Let us suppress the initial and final time, $t_i$ and $t_f$, respectively, from the notation, as they play (almost) no role here.

The full Feynman propagator on a circle $S^1\cong \mathbb{R}/\mathbb{Z}$ is a sum over winding modes$^1$ $n\in\mathbb{Z}$

$$ \tag{23.5}K(\varphi_f;\varphi_i) ~=~ \sum_{n\in\mathbb{Z}}A_n K_n(\varphi_f;\varphi_i), $$

where $K_n(\varphi_f;\varphi_i)=K_0(\Delta\varphi-2\pi n;0)$ is the Feynman propagator for a single winding/instanton sector $n\in\mathbb{Z}$. Here we have defined $\Delta\varphi~:=~\varphi_f-\varphi_i$. The idea is now that if we go around the circle $\varphi_f \to \varphi_f+2\pi$, then the physical result should be the same, i.e. the full Feynman propagator cannot change by more than a phase factor

$$ \tag{A} K(\varphi_f+2\pi;\varphi_i)~=~e^{i\delta}K(\varphi_f;\varphi_i), \qquad \delta\in \mathbb{R}, $$

while by definition the individual sectors get shifted

$$ \tag{B} K_n(\varphi_f+2\pi;\varphi_i)~=~K_{n-1}(\varphi_f;\varphi_i). $$

Thus, if the $K_n$'s are linearly independent, then eqs. (A-B) and (23.5) imply that

$$ \tag{23.6} A_{n+1}~=~e^{i\delta}A_n, $$

so that

$$ \tag{C} K(\varphi_f;\varphi_i) ~=~ A_0 \sum_{n\in\mathbb{Z}}e^{in\delta} K_n(\varphi_f;\varphi_i). $$

It remains to show that $A_0$ is just a phase factor, $|A_0|=1$.

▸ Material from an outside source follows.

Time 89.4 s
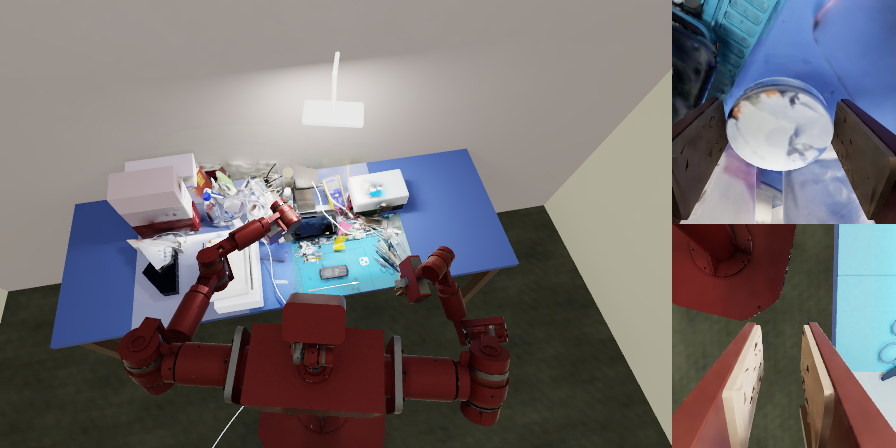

OP is correct that the modulus $|A_0|$ can in principle be determined from the normalization condition

$$ \tag{D} \iint_{[0,2\pi]^2}\! \mathrm{d} \varphi_f ~\mathrm{d}\varphi_i ~|K(\varphi_f;\varphi_i)|^2~=~1,$$

see also e.g. this Phys.SE post.

Alternatively, if we assume that $A_0$ does not depend on time, then we can prove $|A_0|=1$ by going to the short time limit $|t_f-t_i|\to 0$. In that limit the classical action blows up, so that

$$ \frac{K(\varphi_f;\varphi_i)}{A_0\exp\left[\frac{i\delta}{2\pi}\Delta\varphi\right]} ~\stackrel{(C)}{=}~\sum_{n\in\mathbb{Z}}\exp\left[\frac{i\delta}{2\pi}(2\pi n-\Delta\varphi)\right] K_0(\Delta\varphi-2\pi n;0)$$ $$ ~\quad\longrightarrow\quad~ \sum_{n\in\mathbb{Z}} \exp\left[\frac{i\delta}{2\pi}(2\pi n-\Delta\varphi)\right] \delta(\Delta\varphi-2\pi n) ~=~\sum_{n\in\mathbb{Z}} \delta(\Delta\varphi-2\pi n)$$ $$ \tag{E}~=~ \delta(\Delta\varphi-2\pi \mathbb{Z}) ~=~\frac{1}{2\pi}\sum_{m\in\mathbb{Z}} e^{im\Delta\varphi}~=:~III_{2\pi}(\Delta\varphi) \quad\text{for} \quad |t_f-t_i|~\to ~0, $$

where we have used the Poisson resummation formula that Trimok wrote in a comment above. See also the Dirac comb function. The rhs. limit of eq. (E) is the Dirac comb function $III_{2\pi}(\Delta\varphi)$, which is the correct limit for the full Feynman propagator $K$ on a circle geometry (up to a phase factor). So $|A_0|=1$.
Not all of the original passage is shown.